TU Darmstadt / ULB / TUprints

Exploratory search in time-oriented primary data

Bernard, Jürgen (2015)
Exploratory search in time-oriented primary data.
Technische Universität Darmstadt
Ph.D. Thesis, Primary publication

[img]
Preview
Text
Exploratory Search in Time-Oriented Primary Data - Jürgen Bernard - 2015.pdf
Copyright Information: CC BY-NC-SA 3.0 Unported - Creative Commons, Attribution, NonCommercial, ShareAlike.

Download (41MB) | Preview
Item Type: Ph.D. Thesis
Type of entry: Primary publication
Title: Exploratory search in time-oriented primary data
Language: English
Referees: Fellner, Prof. Dr. Dieter W. ; Schreck, Prof. Dr. Tobias
Date: 2 December 2015
Place of Publication: Darmstadt
Date of oral examination: 8 October 2015
Abstract:

In a variety of research fields, primary data that describes scientific phenomena in an original condition is obtained. Time-oriented primary data, in particular, is an indispensable data type, derived from complex measurements depending on time. Today, time-oriented primary data is collected at rates that exceed the domain experts’ abilities to seek valuable information undiscovered in the data. It is widely accepted that the magnitudes of uninvestigated data will disclose tremendous knowledge in data-driven research, provided that domain experts are able to gain insight into the data. Domain experts involved in data-driven research urgently require analytical capabilities. In scientific practice, predominant activities are the generation and validation of hypotheses. In analytical terms, these activities are often expressed in confirmatory and exploratory data analysis. Ideally, analytical support would combine the strengths of both types of activities.

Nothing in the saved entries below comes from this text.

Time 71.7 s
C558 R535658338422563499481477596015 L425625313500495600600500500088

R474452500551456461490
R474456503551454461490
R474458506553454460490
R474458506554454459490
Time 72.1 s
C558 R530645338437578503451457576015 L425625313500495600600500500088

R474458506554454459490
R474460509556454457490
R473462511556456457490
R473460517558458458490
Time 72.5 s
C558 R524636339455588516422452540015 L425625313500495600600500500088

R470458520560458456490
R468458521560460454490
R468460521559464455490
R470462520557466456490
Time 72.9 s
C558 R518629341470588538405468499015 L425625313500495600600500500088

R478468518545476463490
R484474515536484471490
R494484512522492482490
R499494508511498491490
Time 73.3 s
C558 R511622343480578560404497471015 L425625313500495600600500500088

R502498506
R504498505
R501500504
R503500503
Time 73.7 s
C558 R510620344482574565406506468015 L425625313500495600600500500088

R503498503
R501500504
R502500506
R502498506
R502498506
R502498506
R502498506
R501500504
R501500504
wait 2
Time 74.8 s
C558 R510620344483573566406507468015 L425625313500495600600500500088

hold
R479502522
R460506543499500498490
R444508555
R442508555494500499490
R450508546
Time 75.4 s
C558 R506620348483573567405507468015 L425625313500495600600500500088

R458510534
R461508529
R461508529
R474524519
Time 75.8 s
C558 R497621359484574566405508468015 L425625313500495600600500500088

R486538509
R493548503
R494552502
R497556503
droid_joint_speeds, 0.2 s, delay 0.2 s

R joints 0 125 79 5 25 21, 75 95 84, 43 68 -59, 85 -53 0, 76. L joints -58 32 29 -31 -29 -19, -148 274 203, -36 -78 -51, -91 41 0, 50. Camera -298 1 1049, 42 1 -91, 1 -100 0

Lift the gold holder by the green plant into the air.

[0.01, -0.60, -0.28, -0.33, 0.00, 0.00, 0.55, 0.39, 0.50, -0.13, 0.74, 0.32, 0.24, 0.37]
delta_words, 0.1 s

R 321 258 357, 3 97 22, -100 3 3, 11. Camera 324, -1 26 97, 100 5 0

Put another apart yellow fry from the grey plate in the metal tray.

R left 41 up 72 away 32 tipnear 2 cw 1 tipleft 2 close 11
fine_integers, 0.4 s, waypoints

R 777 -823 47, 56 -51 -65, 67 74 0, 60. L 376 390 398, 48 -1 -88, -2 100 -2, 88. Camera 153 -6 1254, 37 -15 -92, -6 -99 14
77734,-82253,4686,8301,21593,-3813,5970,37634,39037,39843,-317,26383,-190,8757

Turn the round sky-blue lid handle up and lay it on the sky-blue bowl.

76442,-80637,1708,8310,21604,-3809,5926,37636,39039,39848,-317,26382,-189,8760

Exploratory search (ES) is a concept that seamlessly includes information-seeking behaviors ranging from search to exploration. ES supports domain experts in both gaining an understanding of huge and potentially unknown data collections and the drill-down to relevant subsets, e.g., to validate hypotheses. As such, ES combines predominant tasks of domain experts applied to data-driven research. For the design of useful and usable ES systems (ESS), data scientists have to incorporate different sources of knowledge and technology. Of particular importance is the state-of-the-art in interactive data visualization and data analysis. Research in these factors is at heart of Information Visualization (IV) and Visual Analytics (VA). Approaches in IV and VA provide meaningful visualization and interaction designs, allowing domain experts to perform the information-seeking process in an effective and efficient way. Today, bestpractice ESS almost exclusively exist for textual data content, e.g., put into practice in digital libraries to facilitate the reuse of digital documents. For time-oriented primary data, ES mainly remains at a theoretical state.

Motivation and Problem Statement. This thesis is motivated by two main assumptions. First, we expect that ES will have a tremendous impact on data-driven research for many research fields. In this thesis, we focus on time-oriented primary data, as a complex and important data type for data-driven research. Second, we assume that research conducted to IV and VA will particularly facilitate ES. For time-oriented primary data, however, novel concepts and techniques are required that enhance the design and the application of ESS. In particular, we observe a lack of methodological research in ESS for time-oriented primary data. In addition, the size, the complexity, and the quality of time-oriented primary data hampers the content-based access, as well as the design of visual interfaces for gaining an overview of the data content. Furthermore, the question arises how ESS can incorporate techniques for seeking relations between data content and metadata to foster data-driven research. Overarching challenges for data scientists are to create usable and useful designs, urgently requiring the involvement of the targeted user group and support techniques for choosing meaningful algorithmic models and model parameters. Throughout this thesis, we will resolve these challenges from conceptual, technical, and systemic perspectives. In turn, domain experts can benefit from novel ESS as a powerful analytical support to conduct data-driven research.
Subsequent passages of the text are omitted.